It is then claimed that the first term is a 0-rank tensor (one component, scalar, invariant under rotation), the second term - tensor of rank 1 (three components) and the third term - traceless tensor of rank 2 (five components).

A couple of questions (I'm new to tensors, so pardon me if the questions are trivial):

  1. Why the second term is a tensor of rank 1? Sure, since the only difference between $U_i V_j - U_j V_i$ and $U_j V_i - U_i V_j$ is the sign, one can claim that it has only three independent components (the binomial coefficient $\binom{3}{2} = 3$ doesn't care about the order). However that's not how the rank of tensor is usually defined. Why is it wrong to say that $(U_i V_j - U_j V_i)$ has 9 components? Three of them are zero, and the rest six are pairs of numbers with opposite sign. Or maybe 6 components, if we neglect the zeros?

  2. Similarly, why the last term is a rank 2 tensor? First of all, from what I learned we can only add/subtract tensors of the same rank. But from what I see $(U_i V_j + U_j V_i)$ has at least six components ($(1,1), (1,2), (1,3), (2, 3), (2, 2), (3, 3)$) whereas $\frac{\mathbf{U}\cdot\mathbf{V}}{3} \delta_{ij}$ is the same scalar (0-rank tensor) which appears in the beginning of the decomposition.

  3. The same question applies to the general composition: if these are tensors of different rank isn't it meaningless to add them? Maybe in reality each term should be multiplied (as in outer product) by some sort of a unit tensor (which increases the rank/order of the tensors) to make this decomposition mathematically precise?


The same terminology is used in the book by A. Messiah. He writes:

$\mathbf{U} \otimes \mathbf{V}$ is reducible. The nine-dimensional space in which it is defined is the direct sum of three irreducible invariant subspaces (with respect to rotations), having respectively 1, 3 and 5 dimensions.
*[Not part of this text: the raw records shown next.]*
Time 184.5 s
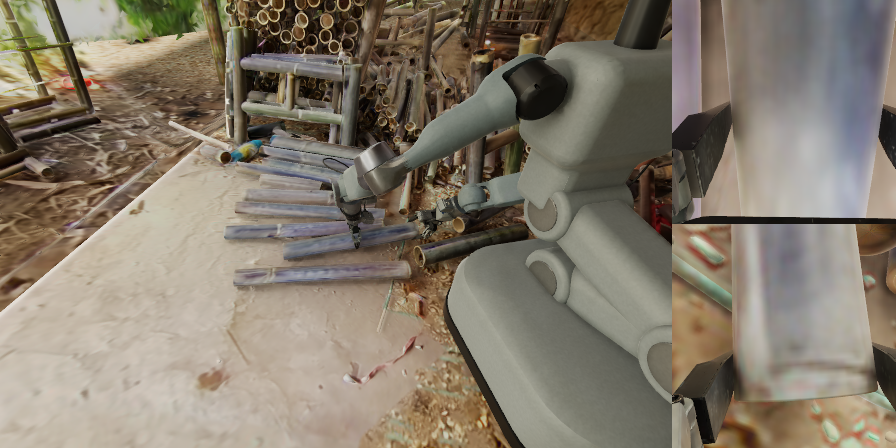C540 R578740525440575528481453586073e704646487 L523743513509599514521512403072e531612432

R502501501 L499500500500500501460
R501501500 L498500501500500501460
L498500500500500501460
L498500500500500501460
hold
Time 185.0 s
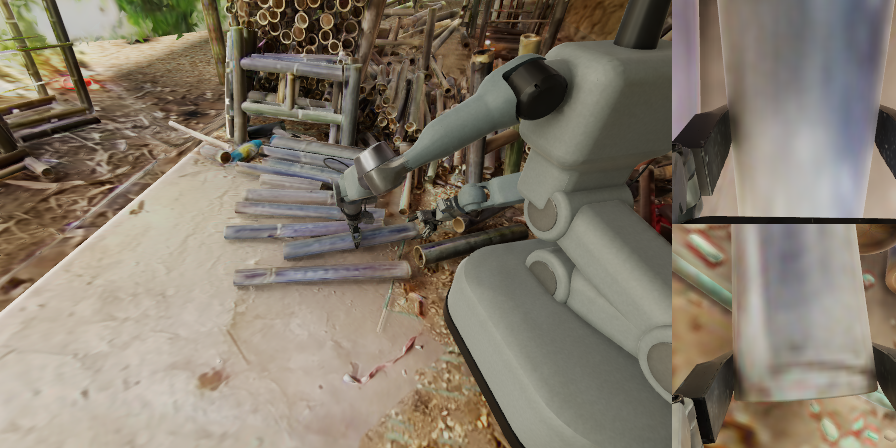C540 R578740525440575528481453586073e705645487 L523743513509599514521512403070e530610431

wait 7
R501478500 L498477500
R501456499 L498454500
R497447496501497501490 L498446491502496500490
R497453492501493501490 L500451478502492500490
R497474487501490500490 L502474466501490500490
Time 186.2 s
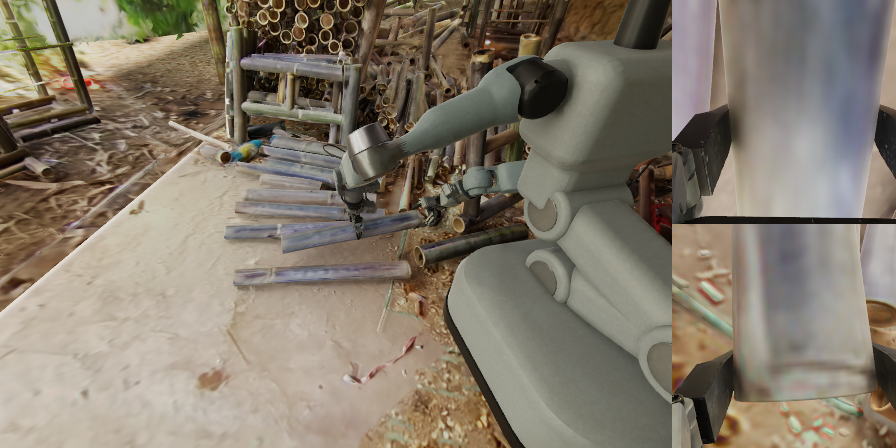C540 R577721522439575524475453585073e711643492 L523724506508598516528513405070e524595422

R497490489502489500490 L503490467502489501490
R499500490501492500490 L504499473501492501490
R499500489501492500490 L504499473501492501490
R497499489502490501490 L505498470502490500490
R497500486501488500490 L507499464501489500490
The projections of $\mathbf{U} \otimes \mathbf{V}$ onto each of these subspaces are therefore irreducible tensors; they are, to within a constant, the scalar product $\mathbf{U} \cdot \mathbf{V}$, the vector $\mathbf{U} \times \mathbf{V}$ and the irreducible 5-component tensor which transforms under rotation like the harmonic polynomials of second degree.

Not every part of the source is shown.